Proceedings of the National Academy of Sciences
Multidisciplinary; Animals; Bone Marrow Cells; *Bone Marrow Transplantation; Cell Line; Cells, Cultured; Hematopoiesis; *Hematopoietic Stem Cell Transplantation; Hematopoietic Stem Cells; Kinetics; Mice; Mice, Inbred C57BL; Whole-Body Irradiation; Life Sciences; Medicine and Health Sciences
article description
Whether bone marrow stromal cells of donors contribute physiologically to hematopoietic stem cell reconstitution after marrow transplantation is unknown. To determine the transplantability of nonhematopoietic marrow stromal cells, stable clonal stromal cell line (GB1/6) expressing the a isoenzyme of glucose-6-phosphate isomerase (Glu6PI-a, D-glucose-6-phosphate ketol-isomerase; EC was derived from murine long-term bone marrow cultures and made resistant to neomycin analogue G418 by retroviral gene transfer.

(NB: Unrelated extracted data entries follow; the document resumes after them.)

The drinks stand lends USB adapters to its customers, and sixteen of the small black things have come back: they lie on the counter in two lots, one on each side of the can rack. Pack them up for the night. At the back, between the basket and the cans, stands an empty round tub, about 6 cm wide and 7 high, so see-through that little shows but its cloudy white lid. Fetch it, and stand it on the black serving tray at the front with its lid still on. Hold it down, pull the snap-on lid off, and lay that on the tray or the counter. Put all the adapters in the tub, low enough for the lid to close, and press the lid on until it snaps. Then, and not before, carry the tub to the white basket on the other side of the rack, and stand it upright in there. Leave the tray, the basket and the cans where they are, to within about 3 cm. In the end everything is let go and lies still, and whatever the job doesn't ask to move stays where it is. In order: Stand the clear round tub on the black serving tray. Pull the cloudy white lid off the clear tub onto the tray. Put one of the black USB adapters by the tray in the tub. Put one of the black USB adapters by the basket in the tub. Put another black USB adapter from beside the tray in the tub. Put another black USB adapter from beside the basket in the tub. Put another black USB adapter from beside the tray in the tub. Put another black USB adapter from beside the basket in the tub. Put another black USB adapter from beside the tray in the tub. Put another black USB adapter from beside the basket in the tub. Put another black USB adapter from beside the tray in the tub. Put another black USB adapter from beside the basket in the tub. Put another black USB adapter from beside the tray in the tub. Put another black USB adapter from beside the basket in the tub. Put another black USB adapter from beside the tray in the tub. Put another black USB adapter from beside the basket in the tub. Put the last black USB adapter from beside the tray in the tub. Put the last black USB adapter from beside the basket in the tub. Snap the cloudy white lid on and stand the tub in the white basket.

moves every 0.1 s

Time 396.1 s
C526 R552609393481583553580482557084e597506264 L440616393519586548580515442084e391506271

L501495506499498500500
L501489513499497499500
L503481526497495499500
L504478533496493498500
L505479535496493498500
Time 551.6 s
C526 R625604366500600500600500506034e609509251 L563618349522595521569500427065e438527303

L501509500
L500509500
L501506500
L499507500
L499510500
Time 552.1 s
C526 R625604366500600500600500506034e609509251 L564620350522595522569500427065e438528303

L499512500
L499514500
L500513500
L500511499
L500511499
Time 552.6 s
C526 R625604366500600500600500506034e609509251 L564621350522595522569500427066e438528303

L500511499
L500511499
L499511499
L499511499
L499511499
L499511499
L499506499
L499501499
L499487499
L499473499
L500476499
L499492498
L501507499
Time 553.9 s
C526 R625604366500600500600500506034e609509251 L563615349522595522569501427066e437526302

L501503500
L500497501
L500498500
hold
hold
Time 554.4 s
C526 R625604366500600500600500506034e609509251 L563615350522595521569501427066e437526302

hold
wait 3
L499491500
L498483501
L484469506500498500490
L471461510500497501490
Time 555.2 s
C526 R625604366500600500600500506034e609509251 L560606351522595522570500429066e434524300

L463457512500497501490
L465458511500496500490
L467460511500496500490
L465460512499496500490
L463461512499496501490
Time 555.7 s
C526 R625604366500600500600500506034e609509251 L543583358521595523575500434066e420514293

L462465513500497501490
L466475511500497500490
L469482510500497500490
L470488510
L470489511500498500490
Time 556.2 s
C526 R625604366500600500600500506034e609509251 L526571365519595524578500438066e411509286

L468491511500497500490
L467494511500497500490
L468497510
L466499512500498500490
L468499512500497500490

GB1/6 cells were fibronectin+, laminin+, and collagen-type IV+ and collagen type I-; these GB1/6 cells supported in vitro growth of hematopoietic stem cells forming colony-forming units of spleen cells (CFU-S) and of granulocytes, erythrocytes, and macrophage/megakarocytes (CFU-GEMM) in the absence of detectable growth factors interleukin 3 (multi-colony-stimulating factor), granulocyte/macrophage colony-stimulating factor, granulocyte-stimulating factor, or their poly(A)+ mRNAs. The GB1/6 cells produced macrophage colony-stimulating factor constitutively. Recipient C57BL/6J (glucose-6-phosphate isomerase b) mice that received 3-Gy total-body irradiation and 13 Gy to the right hind limb were injected i.v. with GB1/6 cells. Engrafted mice demonstrated donor-originating Glu6PI-a+ stromal cells in marrow sinuses in situ 2 mo after transplantation and a significantly enhanced hematopoietic recovery compared with control irradiated nontransplanted mice. Continuous (over numerous passages) marrow cultures derived from transplanted mice demonstrated G418-resistant, Glu6PI-a+ stromal colony-forming cells and greater cumulative production of multipotential stem cells of recipient origin compared with cultures established from irradiated, nontransplanted control mice. These data are evidence for physiological function in vivo of a transplanted bone marrow stromal cell line.